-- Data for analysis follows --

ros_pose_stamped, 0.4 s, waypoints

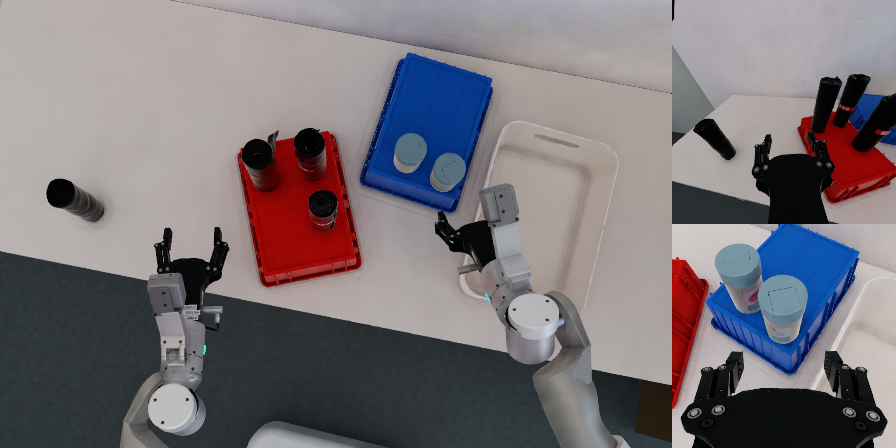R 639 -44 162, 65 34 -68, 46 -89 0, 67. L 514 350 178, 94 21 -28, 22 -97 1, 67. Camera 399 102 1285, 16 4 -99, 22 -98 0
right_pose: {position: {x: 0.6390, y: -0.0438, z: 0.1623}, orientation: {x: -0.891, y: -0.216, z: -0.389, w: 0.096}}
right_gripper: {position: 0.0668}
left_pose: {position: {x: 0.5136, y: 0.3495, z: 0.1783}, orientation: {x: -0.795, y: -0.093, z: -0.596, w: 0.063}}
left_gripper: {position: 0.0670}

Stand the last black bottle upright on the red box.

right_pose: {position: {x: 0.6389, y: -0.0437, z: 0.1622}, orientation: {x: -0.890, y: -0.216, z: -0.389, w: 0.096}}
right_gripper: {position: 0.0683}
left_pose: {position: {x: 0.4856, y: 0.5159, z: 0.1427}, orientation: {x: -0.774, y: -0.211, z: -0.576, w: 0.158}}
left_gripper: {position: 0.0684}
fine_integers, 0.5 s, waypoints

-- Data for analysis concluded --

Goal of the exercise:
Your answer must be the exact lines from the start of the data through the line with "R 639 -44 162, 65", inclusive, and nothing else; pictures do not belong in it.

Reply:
ros_pose_stamped, 0.4 s, waypoints

R 639 -44 162, 65 34 -68, 46 -89 0, 67. L 514 350 178, 94 21 -28, 22 -97 1, 67. Camera 399 102 1285, 16 4 -99, 22 -98 0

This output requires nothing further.